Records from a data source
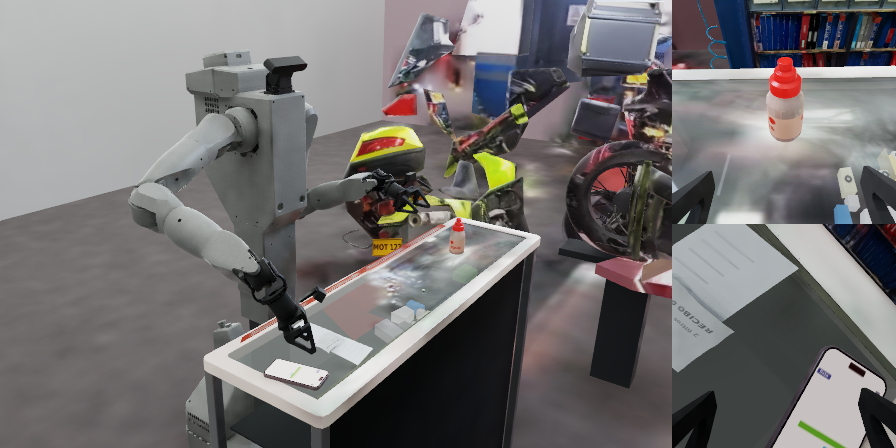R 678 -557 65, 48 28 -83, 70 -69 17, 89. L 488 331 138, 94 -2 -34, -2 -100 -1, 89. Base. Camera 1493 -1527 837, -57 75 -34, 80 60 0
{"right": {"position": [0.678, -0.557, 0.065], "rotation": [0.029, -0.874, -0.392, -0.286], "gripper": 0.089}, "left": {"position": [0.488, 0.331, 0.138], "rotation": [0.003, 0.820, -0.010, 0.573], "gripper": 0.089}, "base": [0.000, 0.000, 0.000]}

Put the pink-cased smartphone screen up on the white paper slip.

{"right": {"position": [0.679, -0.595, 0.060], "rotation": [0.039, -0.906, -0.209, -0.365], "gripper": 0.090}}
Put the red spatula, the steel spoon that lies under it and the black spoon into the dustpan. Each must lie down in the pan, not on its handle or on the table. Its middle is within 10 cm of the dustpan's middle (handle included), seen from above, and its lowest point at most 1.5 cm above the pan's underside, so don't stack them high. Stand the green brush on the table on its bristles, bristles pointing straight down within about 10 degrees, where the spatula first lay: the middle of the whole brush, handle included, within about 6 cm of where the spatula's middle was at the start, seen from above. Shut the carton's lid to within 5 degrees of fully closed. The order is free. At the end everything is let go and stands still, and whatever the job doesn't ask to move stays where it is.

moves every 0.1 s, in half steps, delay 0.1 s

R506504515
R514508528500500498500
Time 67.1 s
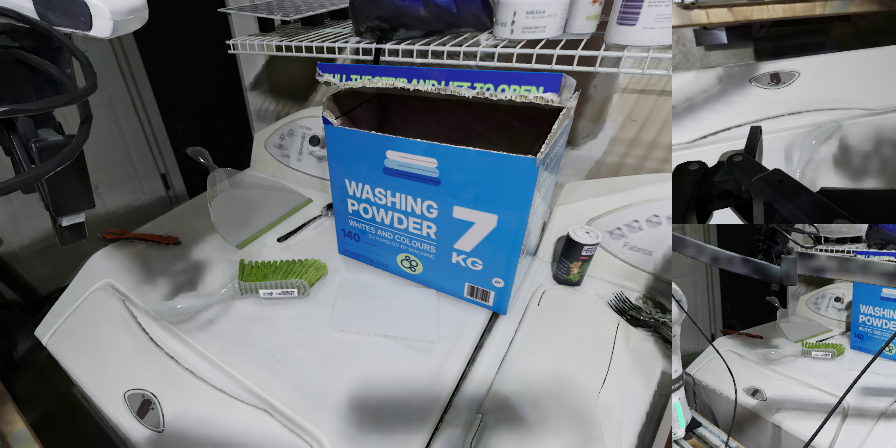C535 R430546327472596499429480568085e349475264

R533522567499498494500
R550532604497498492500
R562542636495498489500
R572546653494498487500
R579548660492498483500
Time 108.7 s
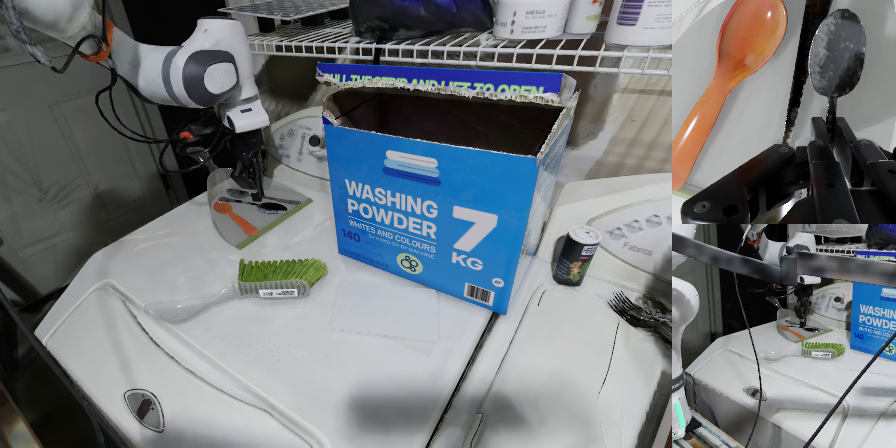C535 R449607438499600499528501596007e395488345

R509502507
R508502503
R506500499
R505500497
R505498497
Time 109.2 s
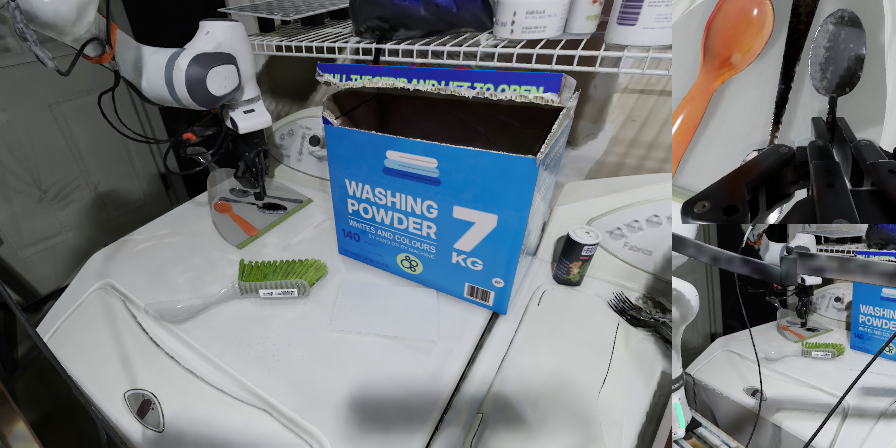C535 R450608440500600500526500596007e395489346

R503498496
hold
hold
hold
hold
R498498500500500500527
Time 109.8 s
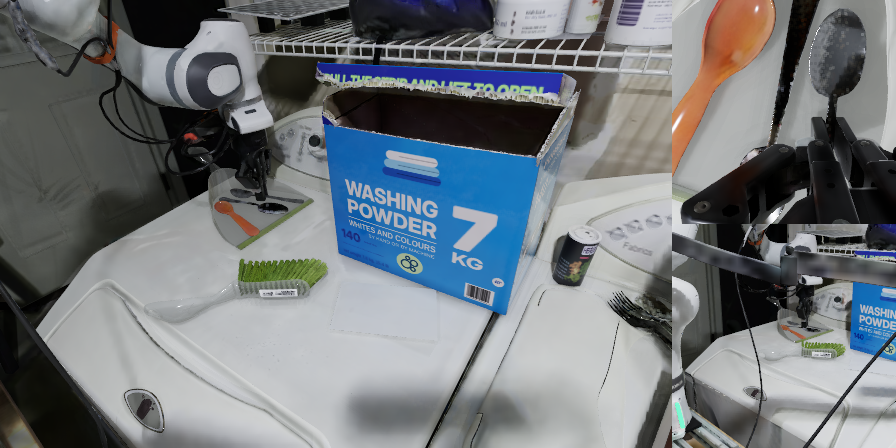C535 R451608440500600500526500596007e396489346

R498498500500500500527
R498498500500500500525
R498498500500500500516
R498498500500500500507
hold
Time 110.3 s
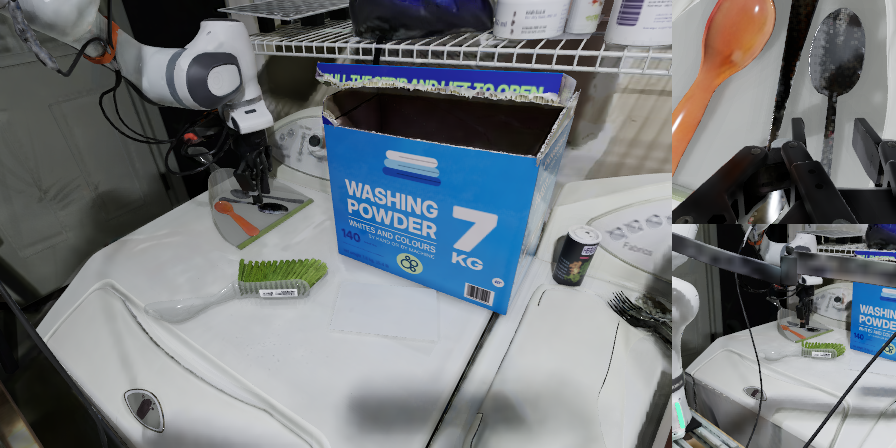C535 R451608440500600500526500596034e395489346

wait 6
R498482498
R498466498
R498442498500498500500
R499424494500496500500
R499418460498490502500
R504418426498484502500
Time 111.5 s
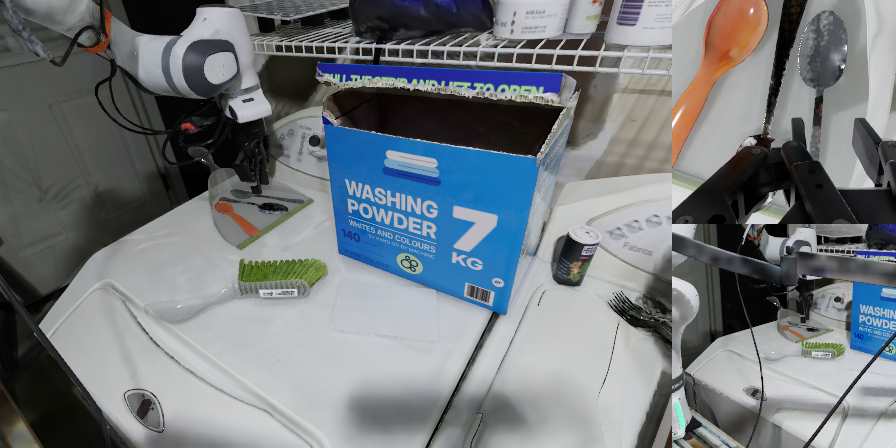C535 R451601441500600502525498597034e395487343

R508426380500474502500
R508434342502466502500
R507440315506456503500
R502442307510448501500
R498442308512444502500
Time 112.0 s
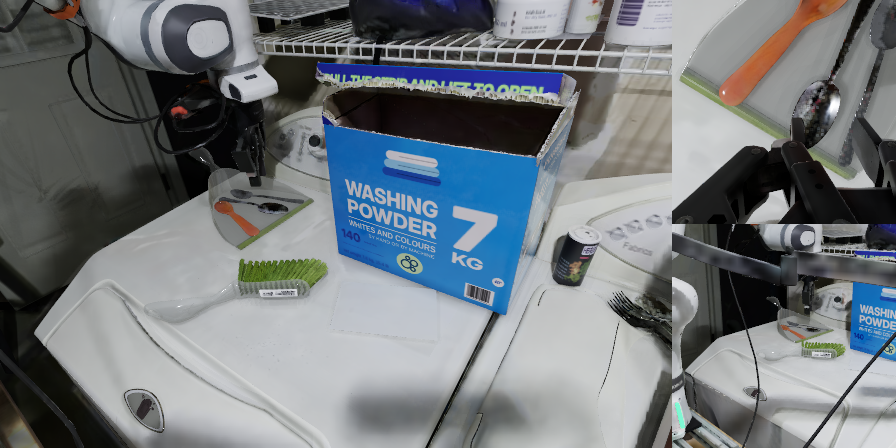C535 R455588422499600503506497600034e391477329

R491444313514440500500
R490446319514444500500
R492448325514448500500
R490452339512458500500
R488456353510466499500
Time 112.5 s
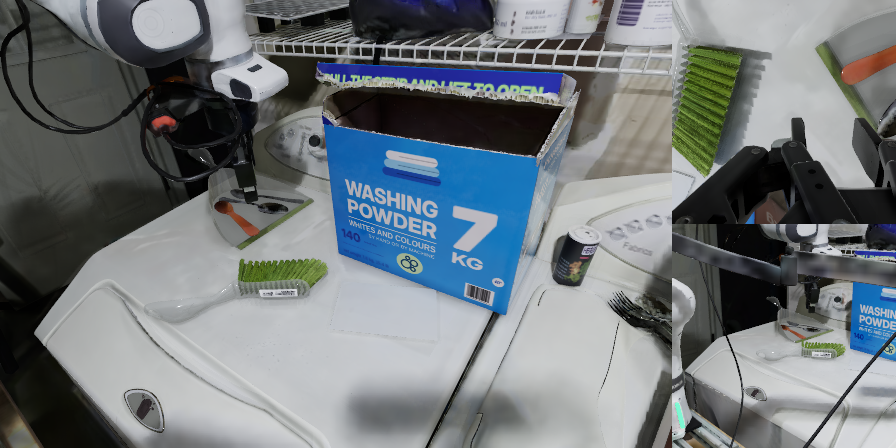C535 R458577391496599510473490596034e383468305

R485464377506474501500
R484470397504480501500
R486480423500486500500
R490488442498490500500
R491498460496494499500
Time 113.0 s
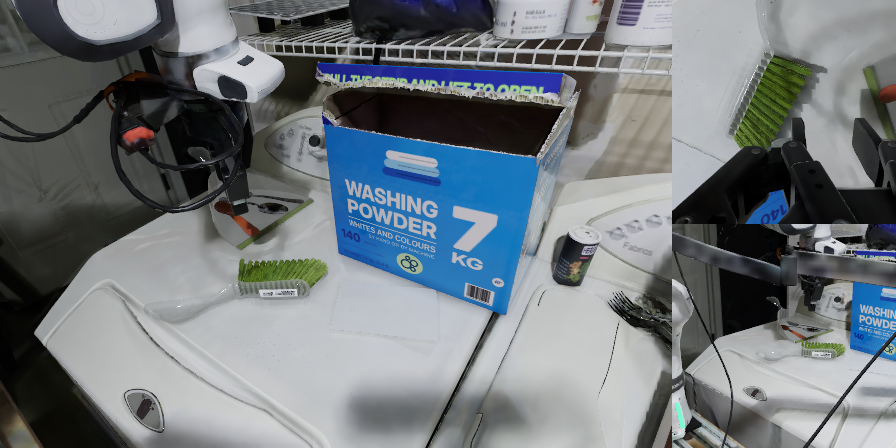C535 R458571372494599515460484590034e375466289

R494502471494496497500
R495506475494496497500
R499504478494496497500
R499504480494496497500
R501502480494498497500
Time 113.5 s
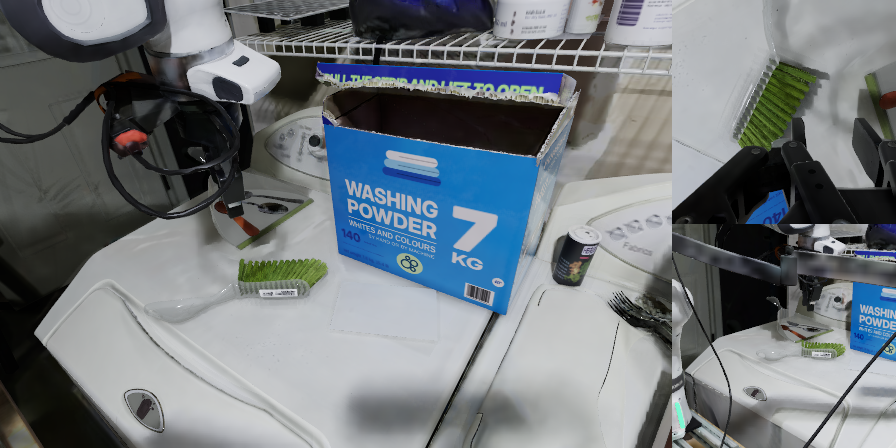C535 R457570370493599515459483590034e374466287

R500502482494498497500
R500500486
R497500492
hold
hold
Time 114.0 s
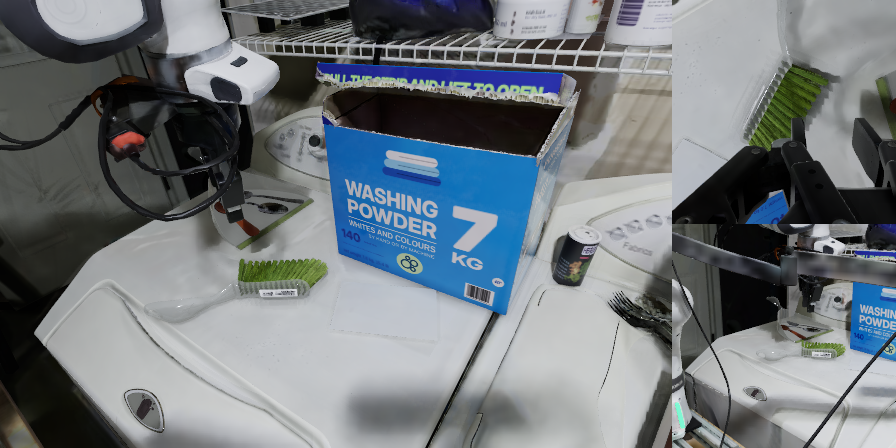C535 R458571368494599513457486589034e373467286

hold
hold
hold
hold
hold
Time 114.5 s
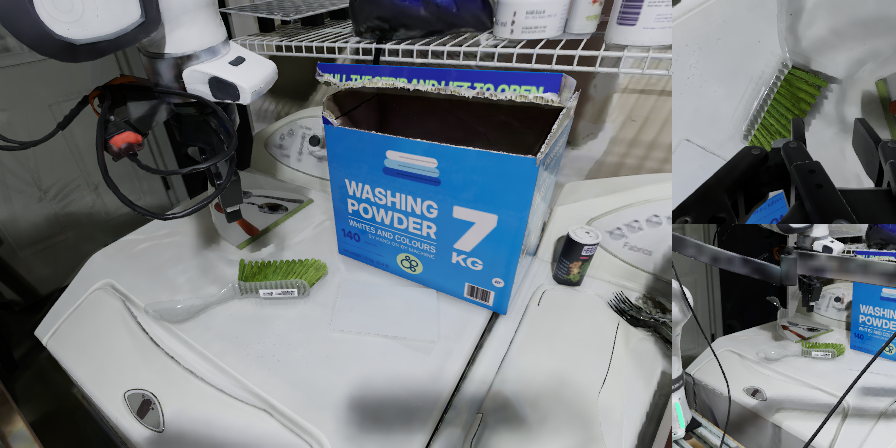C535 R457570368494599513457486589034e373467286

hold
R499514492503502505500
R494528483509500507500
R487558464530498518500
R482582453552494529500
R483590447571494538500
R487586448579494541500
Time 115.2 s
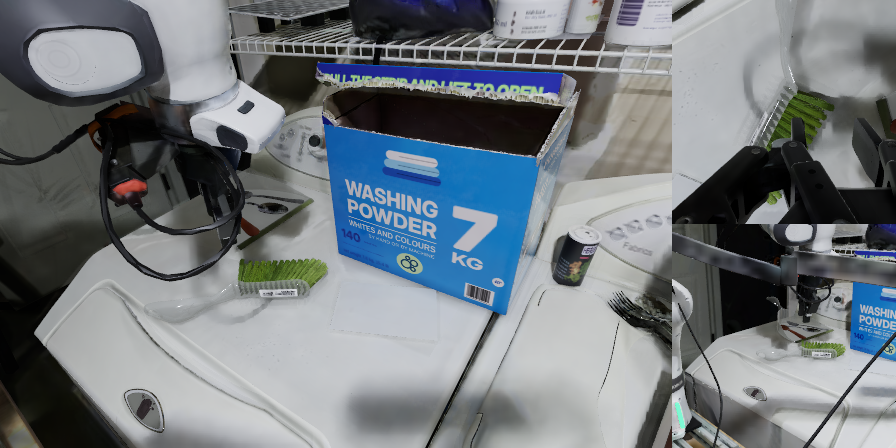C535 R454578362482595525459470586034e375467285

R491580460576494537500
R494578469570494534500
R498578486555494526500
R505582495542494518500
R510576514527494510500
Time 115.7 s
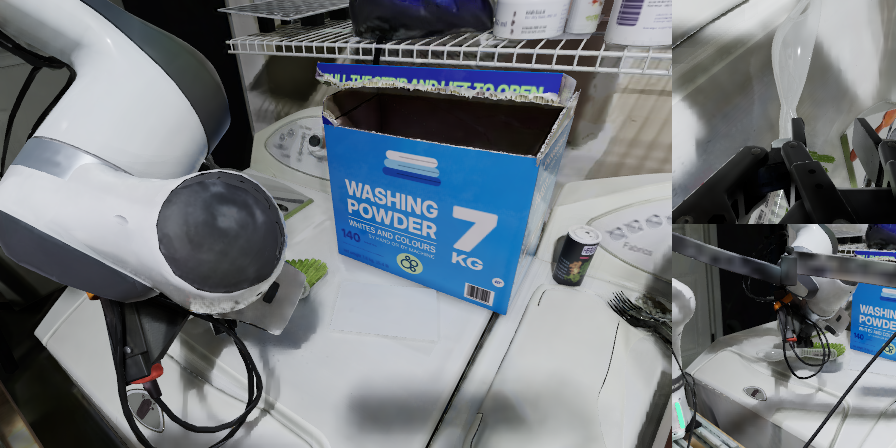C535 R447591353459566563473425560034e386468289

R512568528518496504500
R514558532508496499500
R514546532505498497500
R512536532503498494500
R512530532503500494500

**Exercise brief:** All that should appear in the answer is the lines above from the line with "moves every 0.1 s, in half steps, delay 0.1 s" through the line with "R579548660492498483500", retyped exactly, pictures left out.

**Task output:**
moves every 0.1 s, in half steps, delay 0.1 s

R506504515
R514508528500500498500
Time 67.1 s
C535 R430546327472596499429480568085e349475264

R533522567499498494500
R550532604497498492500
R562542636495498489500
R572546653494498487500
R579548660492498483500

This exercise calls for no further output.